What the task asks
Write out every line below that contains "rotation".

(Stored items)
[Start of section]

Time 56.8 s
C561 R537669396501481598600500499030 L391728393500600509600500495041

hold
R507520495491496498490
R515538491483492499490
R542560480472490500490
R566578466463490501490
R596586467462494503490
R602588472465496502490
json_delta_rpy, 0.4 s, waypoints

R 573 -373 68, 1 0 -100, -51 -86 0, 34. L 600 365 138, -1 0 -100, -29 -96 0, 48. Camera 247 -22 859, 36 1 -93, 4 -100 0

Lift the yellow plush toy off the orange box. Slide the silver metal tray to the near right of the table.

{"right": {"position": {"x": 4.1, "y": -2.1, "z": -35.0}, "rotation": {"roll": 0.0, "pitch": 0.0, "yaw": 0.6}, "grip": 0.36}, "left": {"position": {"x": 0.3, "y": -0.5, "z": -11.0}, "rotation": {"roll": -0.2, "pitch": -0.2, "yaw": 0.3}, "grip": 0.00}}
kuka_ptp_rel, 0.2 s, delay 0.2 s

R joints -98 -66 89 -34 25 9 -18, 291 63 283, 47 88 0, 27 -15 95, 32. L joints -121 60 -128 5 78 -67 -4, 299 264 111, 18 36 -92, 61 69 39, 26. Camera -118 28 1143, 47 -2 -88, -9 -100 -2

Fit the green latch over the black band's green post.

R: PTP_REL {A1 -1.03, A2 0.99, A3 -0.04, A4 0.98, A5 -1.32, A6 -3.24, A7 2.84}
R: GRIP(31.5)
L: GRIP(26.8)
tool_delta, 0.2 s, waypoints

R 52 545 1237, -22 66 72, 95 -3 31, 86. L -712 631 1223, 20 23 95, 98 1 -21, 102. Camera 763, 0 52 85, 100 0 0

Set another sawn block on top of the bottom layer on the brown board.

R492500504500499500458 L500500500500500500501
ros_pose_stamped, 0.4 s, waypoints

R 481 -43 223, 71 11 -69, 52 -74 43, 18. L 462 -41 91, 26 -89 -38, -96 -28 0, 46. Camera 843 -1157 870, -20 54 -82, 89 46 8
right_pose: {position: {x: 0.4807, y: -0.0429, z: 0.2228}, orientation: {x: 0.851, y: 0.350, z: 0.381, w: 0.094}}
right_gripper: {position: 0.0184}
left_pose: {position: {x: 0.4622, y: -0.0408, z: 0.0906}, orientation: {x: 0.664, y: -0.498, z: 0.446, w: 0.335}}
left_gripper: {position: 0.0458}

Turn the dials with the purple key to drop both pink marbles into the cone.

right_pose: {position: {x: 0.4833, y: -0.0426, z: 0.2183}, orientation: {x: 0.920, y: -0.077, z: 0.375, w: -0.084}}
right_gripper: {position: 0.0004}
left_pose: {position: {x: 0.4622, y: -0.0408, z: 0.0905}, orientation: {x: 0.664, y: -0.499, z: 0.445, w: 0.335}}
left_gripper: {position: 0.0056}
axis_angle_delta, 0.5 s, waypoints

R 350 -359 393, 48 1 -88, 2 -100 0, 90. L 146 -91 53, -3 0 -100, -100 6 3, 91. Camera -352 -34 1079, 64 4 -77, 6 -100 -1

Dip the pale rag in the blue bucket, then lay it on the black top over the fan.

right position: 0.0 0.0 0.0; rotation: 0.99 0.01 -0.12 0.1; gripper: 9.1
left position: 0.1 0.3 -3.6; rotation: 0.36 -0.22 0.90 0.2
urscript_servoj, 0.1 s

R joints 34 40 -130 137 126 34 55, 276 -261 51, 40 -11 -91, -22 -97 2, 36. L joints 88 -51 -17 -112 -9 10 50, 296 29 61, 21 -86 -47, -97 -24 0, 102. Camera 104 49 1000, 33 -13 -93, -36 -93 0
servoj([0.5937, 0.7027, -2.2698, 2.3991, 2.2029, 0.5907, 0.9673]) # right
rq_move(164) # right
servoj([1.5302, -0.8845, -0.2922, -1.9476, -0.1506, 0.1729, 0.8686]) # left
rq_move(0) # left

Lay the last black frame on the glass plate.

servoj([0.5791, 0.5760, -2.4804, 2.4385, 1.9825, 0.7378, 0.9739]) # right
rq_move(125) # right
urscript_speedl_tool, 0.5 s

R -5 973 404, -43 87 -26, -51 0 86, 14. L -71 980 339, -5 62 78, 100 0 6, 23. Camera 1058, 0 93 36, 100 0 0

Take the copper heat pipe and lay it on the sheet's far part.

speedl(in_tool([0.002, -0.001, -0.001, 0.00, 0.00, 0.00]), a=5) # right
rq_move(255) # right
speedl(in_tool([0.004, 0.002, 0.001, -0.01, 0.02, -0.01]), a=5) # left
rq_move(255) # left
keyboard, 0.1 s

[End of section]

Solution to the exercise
{"right": {"position": {"x": 4.1, "y": -2.1, "z": -35.0}, "rotation": {"roll": 0.0, "pitch": 0.0, "yaw": 0.6}, "grip": 0.36}, "left": {"position": {"x": 0.3, "y": -0.5, "z": -11.0}, "rotation": {"roll": -0.2, "pitch": -0.2, "yaw": 0.3}, "grip": 0.00}}
right position: 0.0 0.0 0.0; rotation: 0.99 0.01 -0.12 0.1; gripper: 9.1
left position: 0.1 0.3 -3.6; rotation: 0.36 -0.22 0.90 0.2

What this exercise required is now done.